If I have tuned in enough, I am finding I have indeed learned some movement. It is important to note that this is not necessarily recovering basic movement from the past, because these include movements I've never performed before. As a clear example, I've included a video below of my first attempt at mirroring the antics to the extraordinary video of the song "Chandelier" by Sia. I had practised it in my mind many time before this, by watching the video over and over. What we see here are the results of my first attempt to physically copy the movements, at a time at which my PD symptoms were pronounced. As we see, I am able to follow some of the odd movements in the video.
This concept is very, very important because we will find it very hard indeed to re-learn movement from our own memories – most of us with PD have literally forgotten how to move through atrophy. Just like when we forget how to speak a second language through lack of practice, we can't just re-learn it by trying to conjour the words from internal memory, external input is required - we need a refresher course! Since we did not learned to move by ourselves in isolation during our childhood, nor how to be ballroom dancers as adults without instruction and practice, so we can't re-learn movement by appealing to internal muscle memory. Humans programme their brains for movement through external cues and information.
So play ball games with someone else, and absorb the data by watching how they move their body as they throw and catch the ball. Take classes where someone is always at the front teaching by example. Sit on a bench in the park and watch the slower walkers, the joggers, the soccer players.
The most optimal way to achieve this is to work with a dedicated caregiver or therapist, with bespoke routines, where the speeds and ranges of motion can be tailored for the individual to be able to follow, based on where they are currently at, and when the exercises can be performed at optimal times based on the individual's energy levels and symptoms.
Another technique is to record ourselves moving on video during time that the PD medication is working enough to allow us temporary access to movement again, which we can then follow whilst more symptomatic, or after the meds wear off. I've included an example of this concept below.
For practical applications of mirroring and rehearsal to improve independence with PD, see my article
Transcript of "Mirroring Games for Movement Recovery" Video
Hi, this is Gary Sharpe. It is the 22nd of March 2016.
In this video I want to talk about mirroring. Now, it’s well known that doing things like dance classes, boxing classes and tai chi is extremely beneficial for reducing the symptoms of Parkinson’s.

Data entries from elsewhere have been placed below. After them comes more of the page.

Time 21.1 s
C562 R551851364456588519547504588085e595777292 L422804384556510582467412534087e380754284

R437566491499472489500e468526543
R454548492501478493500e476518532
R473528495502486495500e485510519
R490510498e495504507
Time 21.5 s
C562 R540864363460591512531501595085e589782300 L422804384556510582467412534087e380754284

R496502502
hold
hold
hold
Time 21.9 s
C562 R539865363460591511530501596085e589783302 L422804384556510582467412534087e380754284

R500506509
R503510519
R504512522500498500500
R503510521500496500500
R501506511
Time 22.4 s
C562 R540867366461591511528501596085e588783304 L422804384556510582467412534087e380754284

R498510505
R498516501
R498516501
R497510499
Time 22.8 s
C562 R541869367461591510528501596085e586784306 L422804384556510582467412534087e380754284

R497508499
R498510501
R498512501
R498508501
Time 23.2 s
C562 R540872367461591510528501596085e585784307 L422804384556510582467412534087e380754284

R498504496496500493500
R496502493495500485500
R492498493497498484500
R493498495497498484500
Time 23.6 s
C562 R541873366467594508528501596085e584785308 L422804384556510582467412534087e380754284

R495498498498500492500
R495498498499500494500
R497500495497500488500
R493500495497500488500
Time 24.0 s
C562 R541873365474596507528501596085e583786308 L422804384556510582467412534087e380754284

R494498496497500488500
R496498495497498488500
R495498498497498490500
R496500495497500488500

What we think we have distilled from these experiences is the concept of mirroring. Copying people, like the “Simon Says” game we used to play as children is very important [in helping to promote movement]. And in these classes, typically there is someone at the front of the class and you mirror what they do.
So in this video, you will see me on the left hand side is when I recorded some movements while I was in a good state, and later, on the right hand side, you will see me when I came back and I filmed myself watching the original video and copying it.

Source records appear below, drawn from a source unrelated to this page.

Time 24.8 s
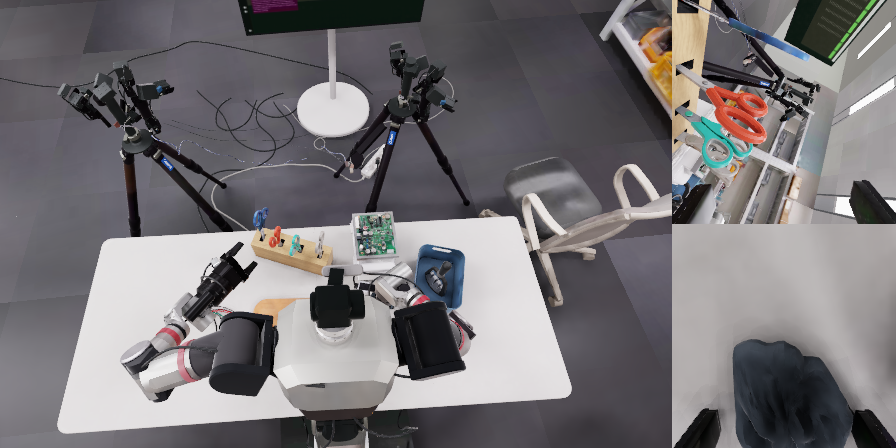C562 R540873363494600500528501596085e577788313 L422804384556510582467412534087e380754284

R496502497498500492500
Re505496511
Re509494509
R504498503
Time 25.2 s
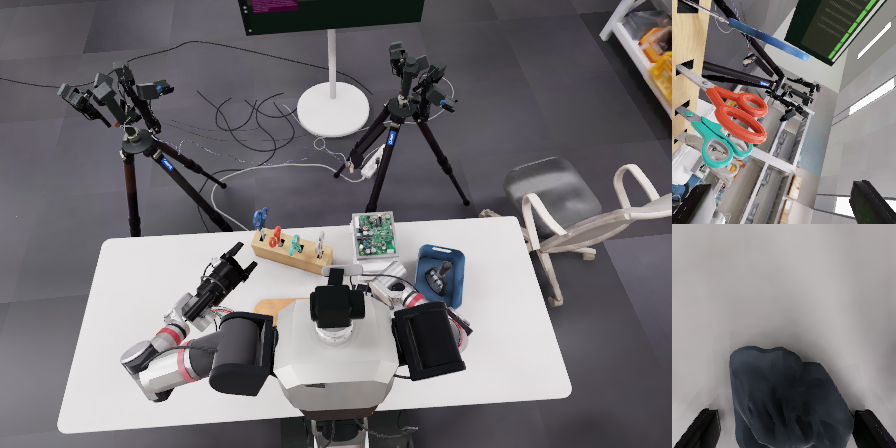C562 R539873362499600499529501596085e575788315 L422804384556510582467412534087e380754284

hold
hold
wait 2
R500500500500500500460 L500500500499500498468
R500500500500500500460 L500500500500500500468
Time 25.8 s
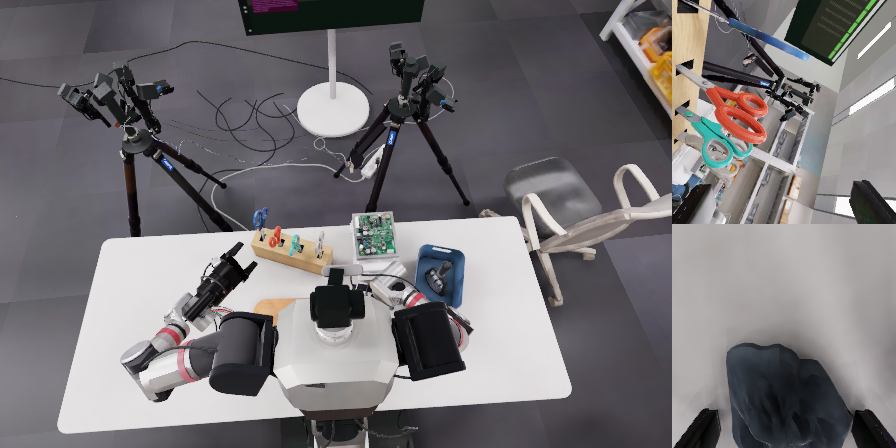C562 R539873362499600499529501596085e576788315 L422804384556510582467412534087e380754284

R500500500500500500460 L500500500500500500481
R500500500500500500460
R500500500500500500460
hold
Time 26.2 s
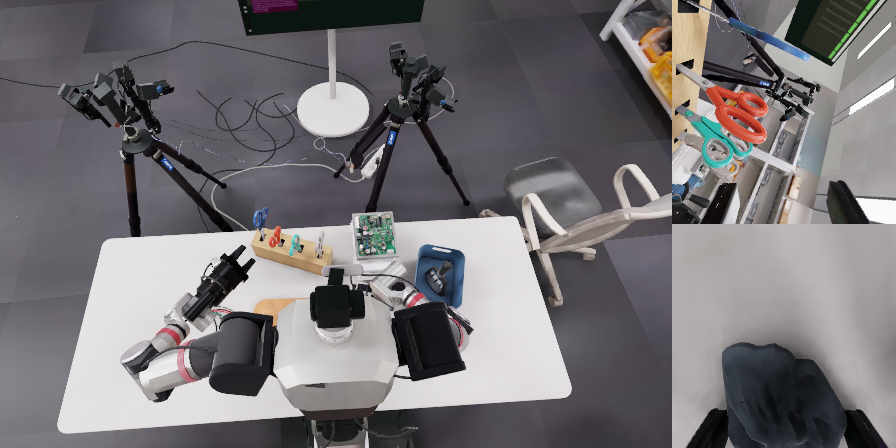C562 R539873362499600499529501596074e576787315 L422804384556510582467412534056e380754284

Although I’m very stiff, I can copy quite easily [compared to not having the visual stimulus] what I was doing earlier. We think this is an important part of Parkinson’s which is poorly understood, but is very powerful.
By continually practicing these mirroring techniques, it helps you unlock your movement again.
Although I’m not trying to fully extend, I’m not trying to copy exactly, I’m just trying to follow the moves as best I can. Depending on the state of the symptoms depends on how well I can copy.